Neal would get his shot at leading a big band under his own name in the early Fifties, though he would later concentrate on conducting and scoring music, which led to the job on Batman and eventually a successful 1966 single release for its theme. The theme tune would go on to be covered multiple times, perhaps most famously by the Who on the reissued A Quick One (having originally appeared on an EP, Ready Steady Who), and the Jam on In The City.

Earlier than both of those, though, are versions by the Marketts, the Ventures, the Standells and Jan & Dean on their album, Jan & Dean Meet Batman, the final release by the dynamic duo of William Jan Berry & Dean Ormsby Torrence prior to a nasty car accident for Jan, though he survived and would die many years later, in 2004.

Just two years prior to Jan's sad passing, even the hip-hop community couldn't resist a piece of the Bat-action and so we got Snoop Dogg sampling Hefti's work for Batman & Robin alongside Eminem's Without Me, the video leaning on a DC Comics-ish visual style. Check out the panels below, and the nods to the Batman series as the man born Marshall Mathers steps into Burt Ward's shoes as Robin, or a sort of Rapboy equivalent for him.
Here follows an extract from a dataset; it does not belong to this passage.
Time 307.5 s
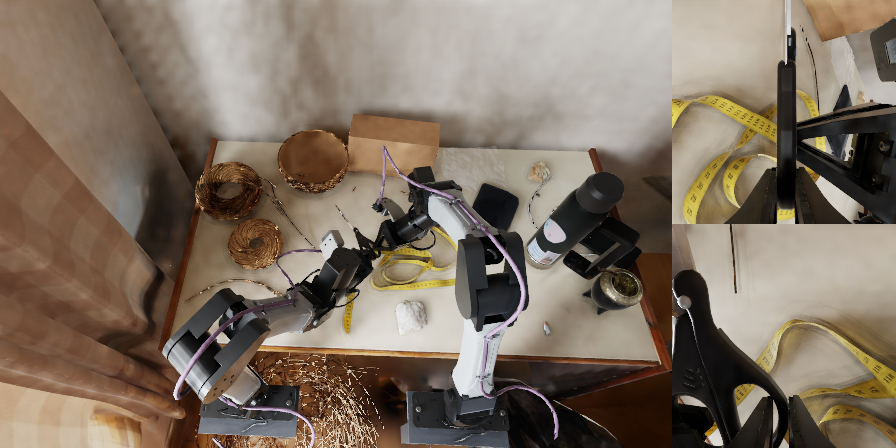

Hefti received three Grammy nominations and won one award for his Batman television score. After which, his theme for The Odd Couple movie was reprised as part of his score for the television series of the early 1970s, which led to another two Grammy nominations. A jazzier version of that theme was used in the 2015 update, which came long after Hefti had withdrawn from active music making. That occures in 1978, following his wife's death. In later years, he concentrated on "taking care of my copyrights", passing of natural causes on October 11, 2008, at his home in Toluca Lake, California, at the age of 85.